Episodes

Tuesday Nov 18, 2025
Secret Beasts: Chapter 14
Tuesday Nov 18, 2025
Tuesday Nov 18, 2025
Thank you for listening...we are excited to have a new episode discussing Chapter 14 of the epic novel BLOOD MERIDIAN. We actually began this idea of this podcast a year ago, in November 2024. It's hard to believe we have been recording our podcast for a year but there eit is. And here you are too!!!! Thank you!
This episode we discuss mules, dead dogs, Apuleius's The Golden Ass" as well as mercury, Boehme, alchemy, and the tone of the novels narrator. And of course a bunch of other stuff. Please let us know what you think, are thinking or ideas you are thinking about. You can email us at:
An excerpt from Science Historian John Henry in THE LANCET...
"Without the tradition of European magic, science and scientific medicine could hardly have developed as successfully as they have. The historical evidence for the crucial role of magic in the origins of modem science is totally compelling. But to recognise this evidence we have to become historically aware that magic was once rather different from what it has become. Barely understood today, natural magic was, for the first 700 years of this millennium, the predominant kind of magic. It was based upon the assumption that God had created the world as a continuous “Great Chain of Being”, and that all the individual elements in creation were not only linked to one another through this unbroken chain, but that there were correspondences by which a creature in one part of the chain might resonate with, or somehow correspond to, a creature in another part of the chain. Underlying all this was a pervasive belief in purpose. God, or Nature, did nothing in vain, so there must be a reason for everything. Clues left by God, suggested the correspondences– eg, the flesh of the walnut in its shell and the human brain. Corresponding things were assumed to have occult powers or forces by which they could affect one another. The magician's role was to discover the correspondences and their precise occult effects in order to put them to use.
The discovery of such occult knowledge was difficult and the only sure way to discover, say, the healing powers of herbs or minerals was by empirical experiment, or trial and error. The “signatures” sometimes helped, but often they didn't. Just how is one meant to use the walnut to the benefit of the head? Is it a treatment for headache, or for mental disturbance? But if the adept failed to discover the secrets of nature empirically, he could summon a demon for help. Before the 17th century, nobody believed in the supernatural powers of demons, because only God could perform the supematural. Demons were thus God's creatures and so part of nature, but had greater knowledge of occult powers. Demonology was, therefore, inferior to natural magic. Consulting a demon was a means of taking a short-cut to the knowledge of natural magic. For us, the conjuring of demons is the essence of old magic, but this is a mistaken view since the secret powers of magic lay in the natural world.

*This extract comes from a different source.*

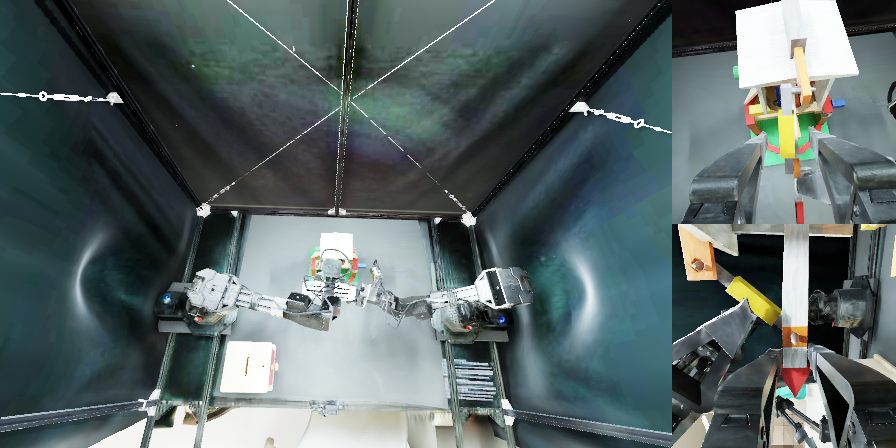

The natural-magic tradition had a profound influence on the origins of modem science. All the leading thinkers of the so-called Scientific Revolution in late 16th and 17th century turned away from the kind of study of nature that was being pursued in the universities, known as natural philosophy, and embraced an empirical approach closer to that of the natural-magic tradition. Natural philosophy did not seek to exploit natural phenomena for pragmatic purposes, and did not recognise the experimental method as a fully valid way of gaining knowledge of the world. The leaders of the Scientific Revolution, however, like the magicians, developed and the experimental method to make it one of fruitful means of investigating nature. The new philosophers recognised the validity of experimentally defined occult qualities. The fact that this approach led to phenomenal success is best exemplified by Isaac Newton's treatment of gravity. In response to G W Leibniz's disparagement of his concept of gravity as an occult force, Newton did not deny it. Newton simply maintained that one should not make up hypothetical explanations of phenomena, but rather rely on the experimentally established facts and the mathematical analysis of the behaviour of objects. Any magician from the preceding 700 years would have agreed with him. By Newton's time, however, this empirical way of thinking was beginning to be regarded as “scientific”, not “magical” and the new philosophers wanted to distance themselves from the natural-magic tradition. Having appropriated what they wanted from this tradition, they joined in the chorus of disapproval of magic and disparaged what they had left behind in a distorted travesty of what magic had once been.
So history reveals that modem science was able to make such rapid gains in the 17th century only by plundering natural magic. Although Newton's work on gravity provides the most striking single example of the fruitfulness of notions of “occult” qualities, many medical men contributed to this story. Indeed, it was the newly discovered medical remedies whose efficacy defied understanding in terms of natural philosophical or medical theory, which stimulated reassessments of occult qualities and powers. It was this new work in medicine that led many intellectuals away from natural philosophy and back to the magical tradition. Although the real benefits of such reassessments were felt first in the physical sciences, the debt to medicine was later paid back with interest as medicine benefited from the advance of science. Both science and medicine, however, remain indebted to magic."